Why Runners Need Strength Training (And How to Get Started)

Strength training for runners is a must if you want to improve your performance and prevent injuries. Running requires lots of energy which means it’s very taxing on the body. You need to build up your muscles so they are able to provide enough energy for your activity.

Your muscles will not only make you faster but also stronger.

Running is one of the most demanding sports out there. If you don’t do some form of exercise regularly, then your body may suffer from various problems such as muscle soreness, injury or even death. A good way to get started with strength training for runners is through the use of free weights and machines.
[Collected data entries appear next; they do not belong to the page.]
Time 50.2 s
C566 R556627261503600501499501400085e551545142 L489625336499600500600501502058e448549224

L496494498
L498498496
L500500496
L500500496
Free weights are usually used in weight rooms where you have access to them. Machines are usually used in gyms where you don’t have access to any equipment. Both types of exercises require different techniques and skills.

Free weights will definitely give you better results than machines because they require less skill while machines will certainly leave much room for improvement when it comes to technique. However, both methods are effective if done correctly. But, if you’re just starting out, then using machines is a good idea so that you can focus on your form.

A good way to help you get started on strength training for runners is to start with a beginner routine for the first month, then move onto an intermediate routine for another month and end it off with an advanced routine for the last month. By that time, you should have a good grasp of all the exercises and be able to perform them with ease. Once you get the hang of it, you can start to make up your own routines by combining various exercises together.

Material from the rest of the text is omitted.